Full explanation of this project can be found here.

Prerequisite

  1. Python 3.7
  2. CUDA 10.1
  3. torch==1.5.1
  4. torchvision==0.6.1
  5. tensorflow>=1.15.4
  6. opencv-python
  7. dlib
  8. scipy==1.4.1
  9. tqdm
  10. imgaug
  11. torchmetrics
  12. pytorch-fid

Training

The script to train the model using FFHQ dataset is available at train.py. The config for running this script can be found at config/base.json and config/psfrgan/train.json.

Downsample Test Dataset

The script to generate low-resolution (LR) face images and ground truth high-resolution (HR) face images from 1024x1024 CelebAHQ dataset for testing purpose is available at downsample_psfrgan.py. The config for running this script can be found at config/downsample.json.

Testing

The script to generate the predicted super-resolution (SR) face images is available at test_psfrgan.py.

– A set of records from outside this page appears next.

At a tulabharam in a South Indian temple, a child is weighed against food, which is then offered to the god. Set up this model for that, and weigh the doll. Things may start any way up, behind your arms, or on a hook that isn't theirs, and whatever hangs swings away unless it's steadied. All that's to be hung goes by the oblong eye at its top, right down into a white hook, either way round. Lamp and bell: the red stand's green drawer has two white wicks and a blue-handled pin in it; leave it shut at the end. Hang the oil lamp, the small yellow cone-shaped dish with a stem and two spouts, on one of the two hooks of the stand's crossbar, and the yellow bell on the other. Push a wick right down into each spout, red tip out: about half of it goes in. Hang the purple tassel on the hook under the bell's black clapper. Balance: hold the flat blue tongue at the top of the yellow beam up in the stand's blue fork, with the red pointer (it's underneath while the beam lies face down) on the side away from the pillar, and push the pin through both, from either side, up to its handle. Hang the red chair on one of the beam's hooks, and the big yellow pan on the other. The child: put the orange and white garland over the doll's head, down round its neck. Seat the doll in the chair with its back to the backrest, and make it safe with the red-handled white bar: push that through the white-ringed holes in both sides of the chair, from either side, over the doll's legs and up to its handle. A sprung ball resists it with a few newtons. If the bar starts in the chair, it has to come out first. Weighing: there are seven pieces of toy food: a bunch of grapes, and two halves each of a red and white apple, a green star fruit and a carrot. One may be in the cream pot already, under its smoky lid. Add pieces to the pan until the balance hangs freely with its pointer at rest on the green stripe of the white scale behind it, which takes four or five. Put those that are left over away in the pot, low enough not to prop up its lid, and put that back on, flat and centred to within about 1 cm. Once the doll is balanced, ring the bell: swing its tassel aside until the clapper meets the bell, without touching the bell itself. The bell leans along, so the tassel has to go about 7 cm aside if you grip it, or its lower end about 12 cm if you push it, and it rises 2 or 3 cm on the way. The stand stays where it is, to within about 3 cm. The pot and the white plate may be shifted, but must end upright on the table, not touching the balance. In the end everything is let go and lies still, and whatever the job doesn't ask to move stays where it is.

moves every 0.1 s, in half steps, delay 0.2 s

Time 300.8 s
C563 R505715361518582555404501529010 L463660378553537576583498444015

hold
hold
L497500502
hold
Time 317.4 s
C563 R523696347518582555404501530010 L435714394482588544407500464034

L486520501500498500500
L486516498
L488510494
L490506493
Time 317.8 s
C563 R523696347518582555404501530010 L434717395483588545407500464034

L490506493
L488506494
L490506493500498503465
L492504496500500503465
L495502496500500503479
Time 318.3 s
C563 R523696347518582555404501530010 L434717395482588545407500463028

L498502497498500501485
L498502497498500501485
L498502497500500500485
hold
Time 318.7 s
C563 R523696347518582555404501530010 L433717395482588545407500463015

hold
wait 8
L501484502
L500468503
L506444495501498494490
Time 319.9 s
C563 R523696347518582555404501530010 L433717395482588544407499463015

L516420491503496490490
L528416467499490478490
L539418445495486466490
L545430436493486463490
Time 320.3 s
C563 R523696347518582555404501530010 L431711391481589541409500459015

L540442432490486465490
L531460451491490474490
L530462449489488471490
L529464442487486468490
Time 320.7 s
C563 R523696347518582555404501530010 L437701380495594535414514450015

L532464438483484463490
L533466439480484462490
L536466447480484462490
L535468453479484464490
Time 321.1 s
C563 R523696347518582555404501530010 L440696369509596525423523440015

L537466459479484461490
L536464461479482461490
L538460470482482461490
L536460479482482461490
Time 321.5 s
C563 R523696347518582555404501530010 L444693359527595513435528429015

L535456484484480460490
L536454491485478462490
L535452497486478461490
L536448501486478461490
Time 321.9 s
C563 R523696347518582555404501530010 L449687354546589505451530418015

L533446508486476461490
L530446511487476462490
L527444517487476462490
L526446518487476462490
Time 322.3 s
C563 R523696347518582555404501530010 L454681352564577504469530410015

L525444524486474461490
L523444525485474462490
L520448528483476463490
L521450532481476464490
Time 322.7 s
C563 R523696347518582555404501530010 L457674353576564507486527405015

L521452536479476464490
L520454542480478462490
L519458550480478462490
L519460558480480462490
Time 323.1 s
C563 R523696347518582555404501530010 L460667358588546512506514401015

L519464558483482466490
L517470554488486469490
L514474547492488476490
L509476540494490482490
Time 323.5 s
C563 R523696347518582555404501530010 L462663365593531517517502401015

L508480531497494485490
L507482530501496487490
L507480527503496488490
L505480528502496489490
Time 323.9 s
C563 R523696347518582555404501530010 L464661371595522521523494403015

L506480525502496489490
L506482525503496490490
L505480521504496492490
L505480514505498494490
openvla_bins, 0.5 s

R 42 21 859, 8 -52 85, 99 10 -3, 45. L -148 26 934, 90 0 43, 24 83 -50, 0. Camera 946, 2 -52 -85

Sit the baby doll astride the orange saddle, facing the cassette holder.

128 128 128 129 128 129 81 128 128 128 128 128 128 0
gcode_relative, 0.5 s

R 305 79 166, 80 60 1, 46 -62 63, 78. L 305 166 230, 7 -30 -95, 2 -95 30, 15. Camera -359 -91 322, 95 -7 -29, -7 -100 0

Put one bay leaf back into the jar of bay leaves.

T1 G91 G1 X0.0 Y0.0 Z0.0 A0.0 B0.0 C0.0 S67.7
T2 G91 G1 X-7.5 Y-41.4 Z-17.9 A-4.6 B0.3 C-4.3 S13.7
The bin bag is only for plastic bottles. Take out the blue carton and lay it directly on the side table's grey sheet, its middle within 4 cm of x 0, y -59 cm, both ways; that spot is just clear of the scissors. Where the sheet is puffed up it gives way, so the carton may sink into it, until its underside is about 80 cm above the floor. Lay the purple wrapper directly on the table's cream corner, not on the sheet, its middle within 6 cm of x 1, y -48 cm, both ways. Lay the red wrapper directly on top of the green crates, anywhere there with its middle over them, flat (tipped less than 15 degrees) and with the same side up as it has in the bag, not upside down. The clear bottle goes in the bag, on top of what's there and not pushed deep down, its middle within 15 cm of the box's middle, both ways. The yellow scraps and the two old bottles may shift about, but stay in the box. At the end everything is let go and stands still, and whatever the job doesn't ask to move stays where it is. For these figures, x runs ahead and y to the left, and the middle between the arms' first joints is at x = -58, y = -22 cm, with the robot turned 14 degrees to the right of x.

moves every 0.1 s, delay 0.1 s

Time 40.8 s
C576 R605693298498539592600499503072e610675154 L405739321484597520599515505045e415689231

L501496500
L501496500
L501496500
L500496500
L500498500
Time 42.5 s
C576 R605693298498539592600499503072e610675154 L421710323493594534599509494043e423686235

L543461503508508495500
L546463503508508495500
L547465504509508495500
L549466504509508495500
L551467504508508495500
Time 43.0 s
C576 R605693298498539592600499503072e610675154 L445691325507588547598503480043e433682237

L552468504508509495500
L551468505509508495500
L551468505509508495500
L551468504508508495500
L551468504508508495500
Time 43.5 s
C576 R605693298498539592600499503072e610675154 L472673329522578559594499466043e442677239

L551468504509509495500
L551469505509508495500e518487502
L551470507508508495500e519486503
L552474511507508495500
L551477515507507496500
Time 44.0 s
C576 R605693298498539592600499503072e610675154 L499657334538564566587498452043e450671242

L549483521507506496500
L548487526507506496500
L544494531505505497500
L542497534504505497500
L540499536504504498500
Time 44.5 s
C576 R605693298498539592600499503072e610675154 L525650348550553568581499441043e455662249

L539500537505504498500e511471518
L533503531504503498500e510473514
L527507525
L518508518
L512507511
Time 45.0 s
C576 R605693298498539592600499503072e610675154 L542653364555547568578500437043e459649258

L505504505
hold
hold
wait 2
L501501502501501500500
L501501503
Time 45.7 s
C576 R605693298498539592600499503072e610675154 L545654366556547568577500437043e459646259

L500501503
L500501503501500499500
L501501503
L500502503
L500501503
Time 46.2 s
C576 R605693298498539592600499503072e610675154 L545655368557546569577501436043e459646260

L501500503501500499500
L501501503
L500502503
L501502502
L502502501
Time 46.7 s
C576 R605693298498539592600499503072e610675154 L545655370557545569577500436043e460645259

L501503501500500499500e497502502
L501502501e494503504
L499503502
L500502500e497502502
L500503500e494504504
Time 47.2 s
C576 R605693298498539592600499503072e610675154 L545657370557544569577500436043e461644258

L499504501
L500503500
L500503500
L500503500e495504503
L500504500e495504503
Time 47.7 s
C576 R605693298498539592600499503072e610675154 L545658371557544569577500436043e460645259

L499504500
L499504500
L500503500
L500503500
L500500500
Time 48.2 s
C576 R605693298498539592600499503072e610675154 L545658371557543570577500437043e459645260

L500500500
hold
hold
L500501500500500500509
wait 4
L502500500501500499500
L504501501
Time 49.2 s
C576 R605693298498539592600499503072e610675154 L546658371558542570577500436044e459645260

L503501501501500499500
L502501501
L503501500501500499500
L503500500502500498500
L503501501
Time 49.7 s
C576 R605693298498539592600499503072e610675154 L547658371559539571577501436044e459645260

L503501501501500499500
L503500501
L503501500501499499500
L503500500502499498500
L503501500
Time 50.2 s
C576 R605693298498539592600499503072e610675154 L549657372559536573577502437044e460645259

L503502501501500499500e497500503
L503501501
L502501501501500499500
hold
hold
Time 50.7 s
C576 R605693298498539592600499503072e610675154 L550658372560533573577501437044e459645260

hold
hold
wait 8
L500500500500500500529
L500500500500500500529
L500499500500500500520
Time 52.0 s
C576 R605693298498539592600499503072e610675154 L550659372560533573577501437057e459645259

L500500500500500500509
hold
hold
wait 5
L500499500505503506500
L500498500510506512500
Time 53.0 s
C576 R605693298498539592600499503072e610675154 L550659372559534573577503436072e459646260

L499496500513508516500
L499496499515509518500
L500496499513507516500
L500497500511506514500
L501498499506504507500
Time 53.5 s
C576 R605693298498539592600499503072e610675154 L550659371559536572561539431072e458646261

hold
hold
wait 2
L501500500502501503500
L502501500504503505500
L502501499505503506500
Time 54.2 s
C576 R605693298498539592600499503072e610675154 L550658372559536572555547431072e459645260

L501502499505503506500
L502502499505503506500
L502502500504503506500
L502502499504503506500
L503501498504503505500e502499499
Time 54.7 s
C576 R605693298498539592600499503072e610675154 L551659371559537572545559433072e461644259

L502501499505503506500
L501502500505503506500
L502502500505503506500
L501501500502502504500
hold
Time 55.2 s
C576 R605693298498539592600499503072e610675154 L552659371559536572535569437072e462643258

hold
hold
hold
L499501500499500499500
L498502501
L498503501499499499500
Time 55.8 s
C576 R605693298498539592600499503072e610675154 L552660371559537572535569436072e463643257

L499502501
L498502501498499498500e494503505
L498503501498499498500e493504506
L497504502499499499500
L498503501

The config for running this script can be found at config/base.json and config/psfrgan/test.json.

Evaluation

The script to evaluate the predicted SR face images against ground truth HR face images is available at evaluate_psfrgan.py. The config for running this script can be found at config/evaluate.json. The script will produce PSNR, LPIPS, and SSIM score. To retrieve FID score, simply run python -m pytorch_fid <path/to/sr-folder> <path/to/hr-folder>.

Test your Own Image

The script to prepare your own test images from real LR face images is available at preprocess_psfrgan.py. This script will crop and align the real faces so that it is ready to be used to evaluate the model. The config for running this script is available at config/preprocess.json.